Все жильцы дома, все домашние окружили его и стали прощаться; у всех, от старых до малых, до детей и прислуги, было одно чувство уважения и любви к этому человеку, и более или менее сдерживаемое чувство негодования против виновников того, что совершалось над ним. Толстой ждал своего черёда. Подойдя, наконец, к Гусеву, он сказал:
- Я как-то написал на имя министра юстиции письмо, в котором просил заключить меня в острог и освободить оттуда всех моих последователей, так как я являюсь корнем всего движения. Ответа я, конечно, не получил... И вот ныне вас, доброго, мягкого, правдивого человека, врага всякого насилия, желающего служить всем и ничего не требующего себе, - вас хватают ночью, чтобы запереть в тифозную тюрьму и сослать в какое-то только тем известное ссылающим вас людям место, что оно считается ими самым неприятным для жизни... - Толстой вдруг осёкся и заплакал.
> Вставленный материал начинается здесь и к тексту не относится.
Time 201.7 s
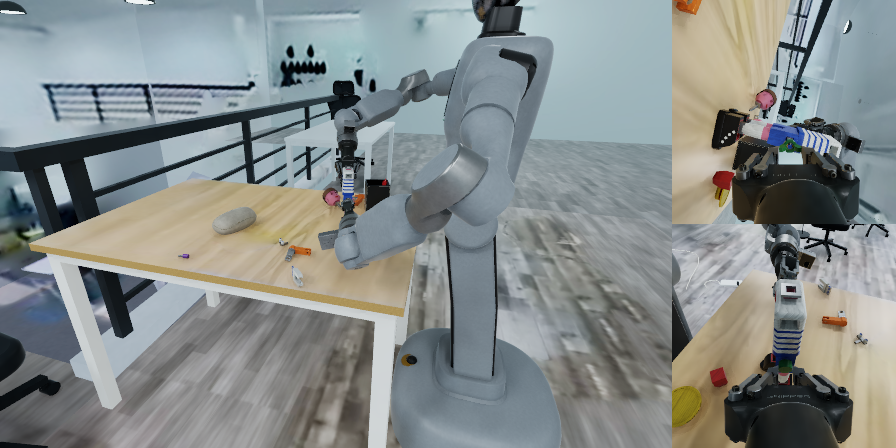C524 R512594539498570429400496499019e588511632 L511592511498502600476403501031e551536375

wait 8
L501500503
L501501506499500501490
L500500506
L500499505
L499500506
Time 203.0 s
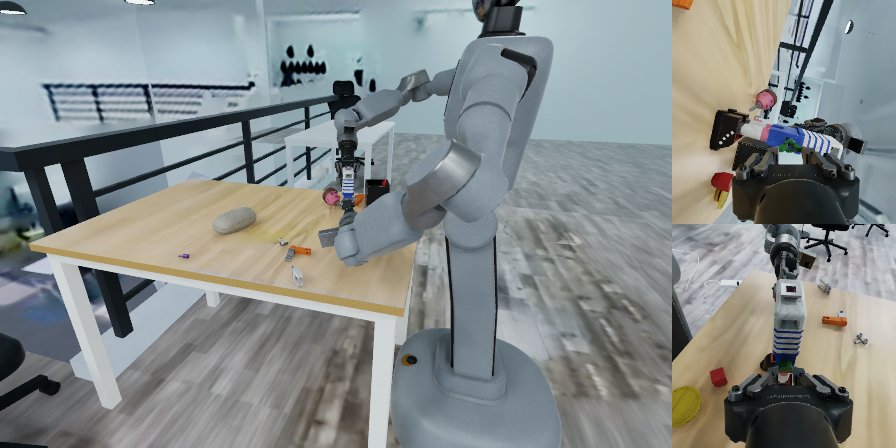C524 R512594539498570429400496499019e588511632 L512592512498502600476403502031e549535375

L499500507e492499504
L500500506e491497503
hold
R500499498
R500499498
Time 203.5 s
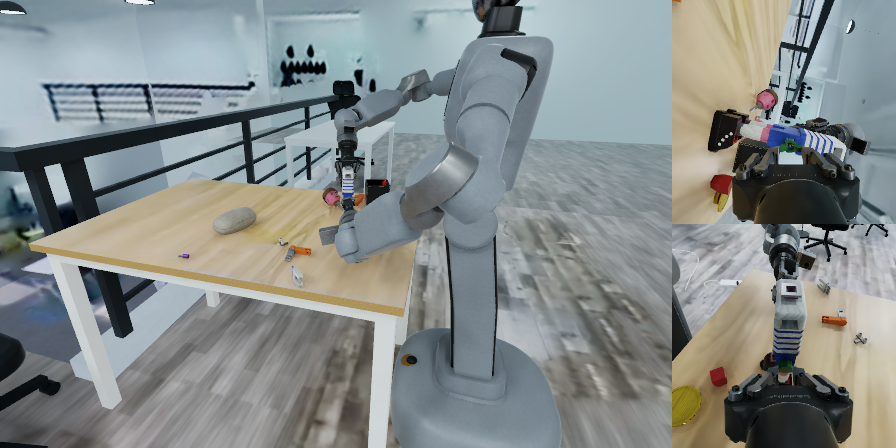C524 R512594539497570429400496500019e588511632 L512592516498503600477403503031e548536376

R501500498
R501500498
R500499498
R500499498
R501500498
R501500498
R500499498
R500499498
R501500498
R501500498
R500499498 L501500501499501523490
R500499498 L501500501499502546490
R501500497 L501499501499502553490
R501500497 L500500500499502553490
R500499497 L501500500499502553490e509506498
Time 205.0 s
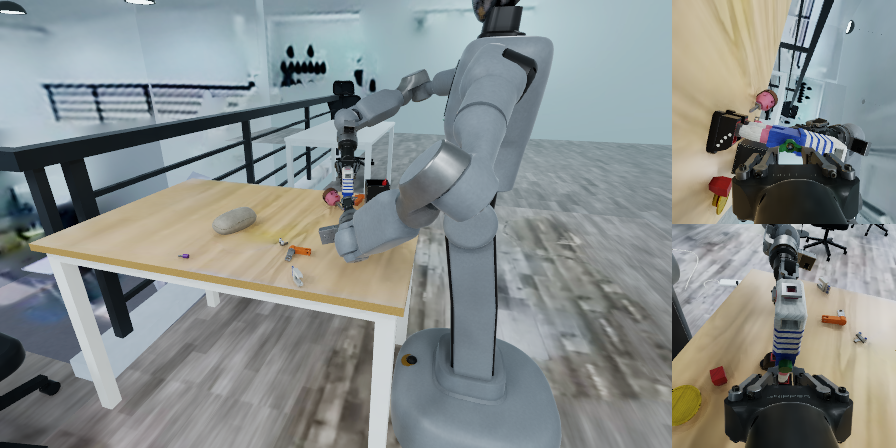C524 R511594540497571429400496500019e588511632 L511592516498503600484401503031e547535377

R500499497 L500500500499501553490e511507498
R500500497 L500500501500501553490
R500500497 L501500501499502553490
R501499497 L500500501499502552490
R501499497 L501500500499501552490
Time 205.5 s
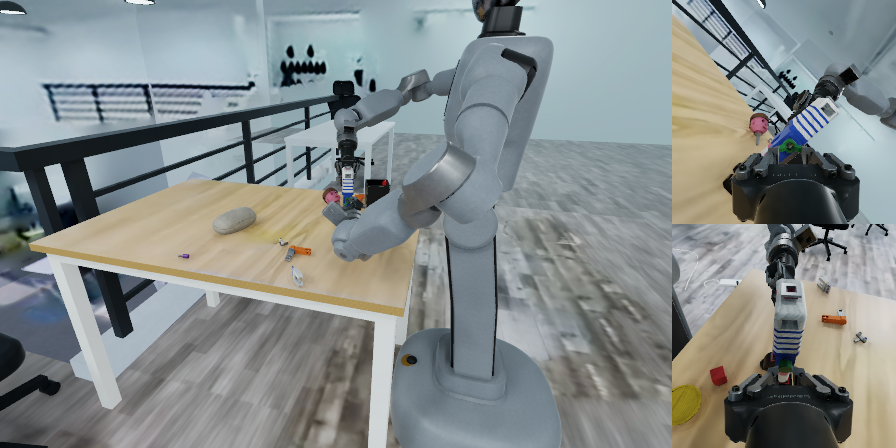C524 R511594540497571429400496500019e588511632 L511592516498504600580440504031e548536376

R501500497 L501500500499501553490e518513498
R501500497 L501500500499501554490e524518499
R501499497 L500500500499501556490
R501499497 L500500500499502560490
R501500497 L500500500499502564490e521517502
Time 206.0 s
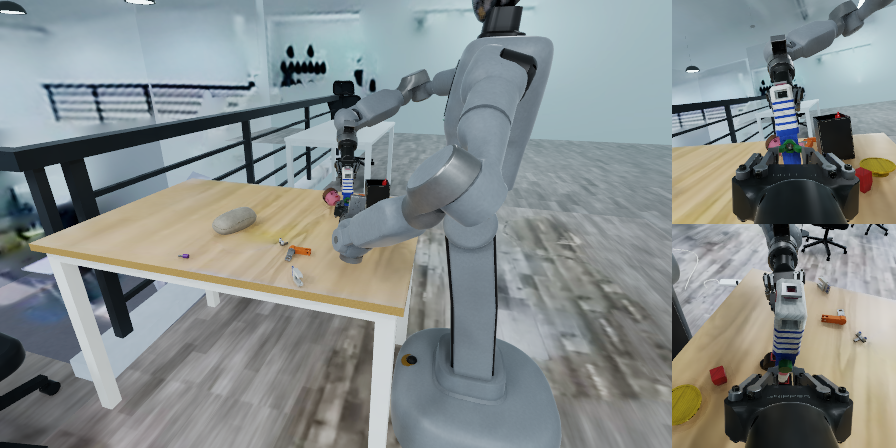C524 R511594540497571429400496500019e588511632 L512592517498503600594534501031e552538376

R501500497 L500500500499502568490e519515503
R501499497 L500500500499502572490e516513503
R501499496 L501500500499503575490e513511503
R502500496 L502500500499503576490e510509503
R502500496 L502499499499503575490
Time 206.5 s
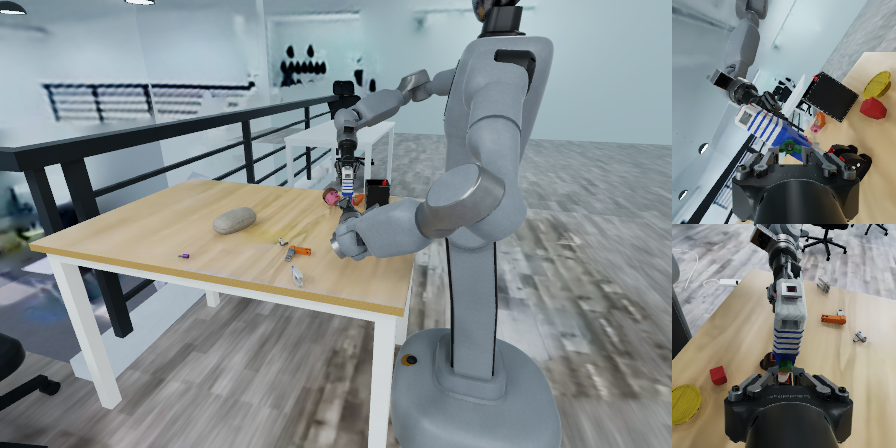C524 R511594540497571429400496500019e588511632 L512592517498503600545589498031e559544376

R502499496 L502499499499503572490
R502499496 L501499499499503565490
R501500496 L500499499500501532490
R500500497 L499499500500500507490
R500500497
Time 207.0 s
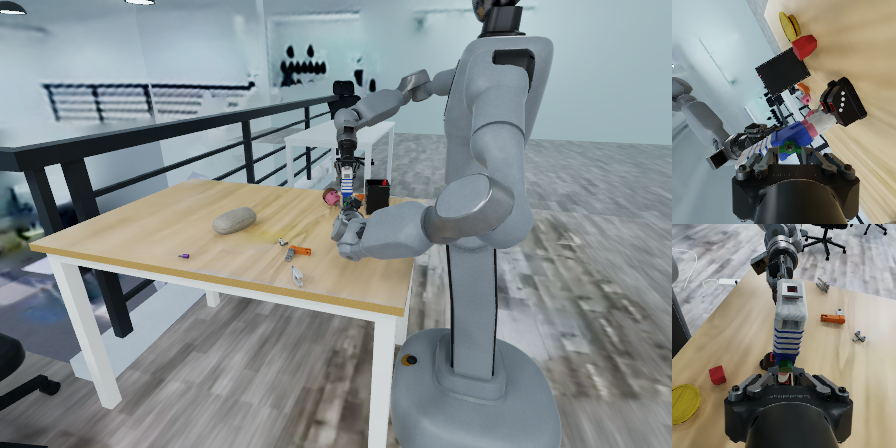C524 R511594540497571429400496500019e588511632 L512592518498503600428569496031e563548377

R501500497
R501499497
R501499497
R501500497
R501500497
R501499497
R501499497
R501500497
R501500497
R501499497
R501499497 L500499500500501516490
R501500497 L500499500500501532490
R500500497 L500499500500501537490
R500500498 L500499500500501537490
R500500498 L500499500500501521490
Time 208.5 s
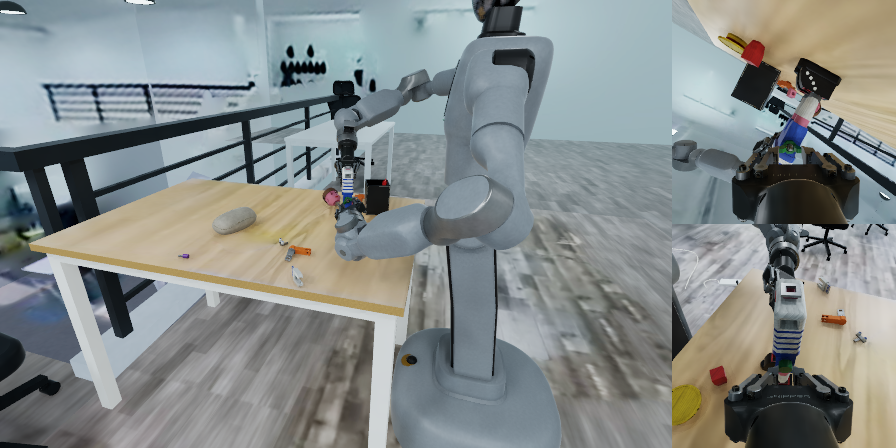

- Лев Николаевич, что вы, - Гусев неловко обнял его. - Уверяю вас, всё будет со мною хорошо.
- Я знаю, дорогой мой человек, что вы живёте тою духовной жизнью, при которой никакие внешние воздействия не могут лишить человека его истинного блага, - отвечал Толстой, тоже обнимая его. - Я плачу не от жалости, я плачу от умиления при виде твёрдости и весёлости, с которыми вы принимаете то, что случилось с вами, - блаженны страдающие за правду! Ступайте, а я обещаю, что сделаю всё, что в моих силах, для облегчения вашей участи.
***
После того как Гусева увезли, в доме установилось неловкое молчание; все избегали смотреть друг на друга, будто были в чём-то виноваты. Спать не хотелось: кое-как уложив детей, вся семья собралась у самовара. Софья Андреевна села во главе стола, Толстой - по правую сторону от неё.
Молчание стало тягостным, тогда Александра Львовна, любимица Толстого после смерти его старшей дочери Марии, сказала:
- Странно, что они не сделали обыск. Помнишь, папа (она сделала ударение на последнем слоге), как ты рассказывал об обыске в шестьдесят втором году?
На лицах домочадцев появились улыбки: это воспоминание было одним из забавных эпизодов семейной жизни.